Our flat is on the top floor of a squat concrete block. We go up the stairwell that always smells of piss and unlock the door. The fumes of turpentine and oil paints settle thickly on the back of my tongue as soon as we enter. The place is hardly an ideal artist’s studio, but the rent’s affordable and the skylights set into the flat roof make it bright, if cold. Chloe’s paintings are stacked against the living-room walls, white-edged rectangles whose images it’s too dark to see. I’d been surprised at first by how representational her style is, expecting it to be bolder and more abstract. Instead there’s an impressionistic quality and an almost chiaroscuro treatment of light that reminds me of film noir. I like it, although I have secret doubts about the unfinished portrait of me that stands on an easel by the window. Technically it’s one of her best, but the expression on the face isn’t one I recognize. Maybe I just don’t know myself very well.
Neither of us makes any move to put on the light. I stand in the bedroom doorway, watching as Chloe switches on the electric fire. A faint hum comes from it as the elements begin to snap and glow yellow.
‘So are you going to tell me what that was about?’
Chloe keeps her back to me as she begins to undress. ‘Nothing. He’s just someone I used to know.’
Something swells in my chest and throat. It takes me a moment to realize it’s jealousy.
‘You mean you used to go out with him?’
‘With Lenny?’ Her shock is unfeigned. ‘God, no.’
‘What, then?’
She comes over to me in her underwear. ‘Sean…’
I move her arms from around me. I don’t know whether I’m angry because I felt helpless outside, or because I suddenly feel I don’t know her. She sighs.
‘He used to be a customer in a bar I used to work at. OK? You get to meet all sorts. That’s all.’
She looks up at me, eyes open and candid. In the familiar surroundings of the flat the memory of the encounter is already starting to fade. And I’ve no reason not to believe her.
‘OK,’ I say.
I undress and get into bed. We lie in the dark without touching, the air in the bedroom frigid even with the electric fire. Chloe stirs and moves over, kissing me, murmuring my name. We make love, but afterwards I lie awake, staring at the skylight.
‘Yasmin said something weird tonight,’ I tell her. ‘That you were “doing all right”. Why would she say that?’
‘I don’t know. That’s Yasmin for you.’
‘So there’s nothing I should know?’
In the dark I can’t see her face. But a glint of light from it tells me her eyes are open.
‘Of course not,’ she says. ‘Why would there be?’
5
I’M PACKED AND ready to leave when Mathilde comes to the loft next morning. I know who it is before I see her, can already distinguish between her steady tread and the slap of Gretchen’s flip-flops. Her eyes go to the fastened rucksack by the bed, but if she draws any conclusions she keeps them to herself. She’s carrying a tray, on which is a plate of food and a roll of clean bandage. And also an extra treat this morning: a steaming bowl of coffee.
‘I’ve brought your breakfast,’ she says, setting down the tray. ‘Can I change your dressing?’

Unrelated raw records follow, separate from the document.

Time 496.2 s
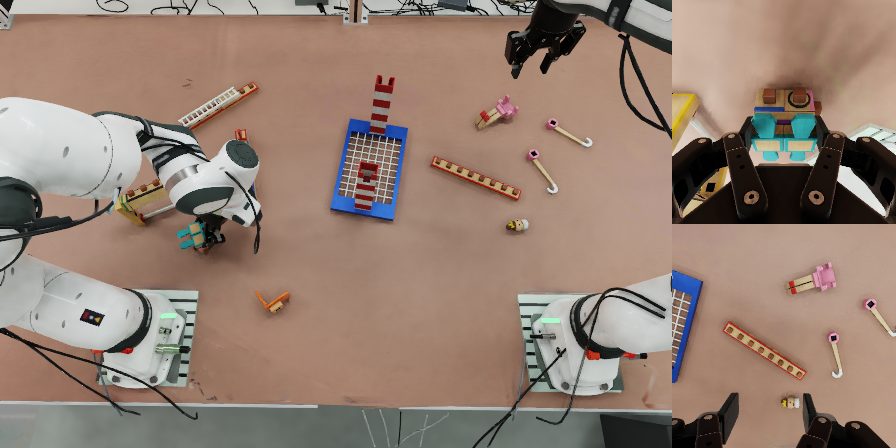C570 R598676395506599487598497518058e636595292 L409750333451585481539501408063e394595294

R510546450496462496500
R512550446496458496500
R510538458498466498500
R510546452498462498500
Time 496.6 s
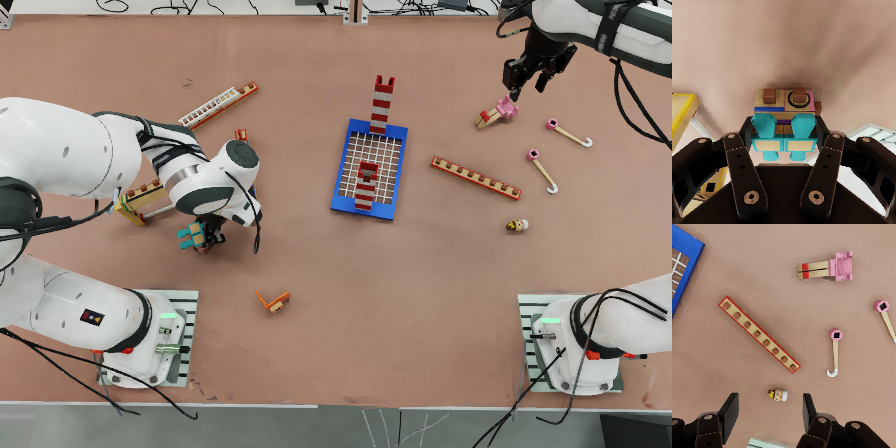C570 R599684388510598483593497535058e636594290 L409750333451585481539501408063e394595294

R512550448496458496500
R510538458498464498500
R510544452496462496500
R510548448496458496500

I sit on the mattress and roll up the leg of my jeans. The bandage is frayed and filthy from my abortive night-time excursion. If not for that I could almost believe I’d dreamed the whole thing. In daylight, the memory of the silent assembly of statues seems unreal, and I’ve convinced myself the scream I heard was only a fox after all. Probably caught in one of Arnaud’s traps.
I can sympathize.
‘Will you drive me to the road later?’ I ask, as Mathilde begins to unfasten the bandage. She makes no comment on its soiled condition.
‘You’re leaving?’
‘Straight after breakfast. I’d like to make an early start.’
The decision was fully formed when I woke. If I can make it down to the wood and back, then I’m fit enough to travel. I could walk to the road on my own, but there’s no point in tiring myself before I start. I still don’t know what I’ll do or where I’ll go, but my latest run-in with Arnaud has convinced me I’m better off taking my chances rather than staying here any longer.
Mathilde continues to unwrap the bandage. ‘Are you sure?’
‘If you can drive me as far as the road I can hitch from there.’
‘As you wish.’
Even though I’ve no reason to, I feel disappointed by her lack of reaction. I watch as she removes the bandage and peels off the dressing pads. When the last covering comes away I’m relieved that my foot doesn’t appear any worse. In fact it seems better; the swelling has gone down and the wounds themselves appear less livid.
‘It doesn’t look as bad, does it?’ I say, hoping for confirmation.
Mathilde doesn’t answer. She gently turns my foot this way and that, then lightly touches the lip of one wound.
‘Does that hurt?’
‘No.’ I study her as she continues to examine it. ‘Is it OK?’
She doesn’t answer. Her face is impassive as she lays her hand on my forehead. ‘Do you feel hot? Feverish?’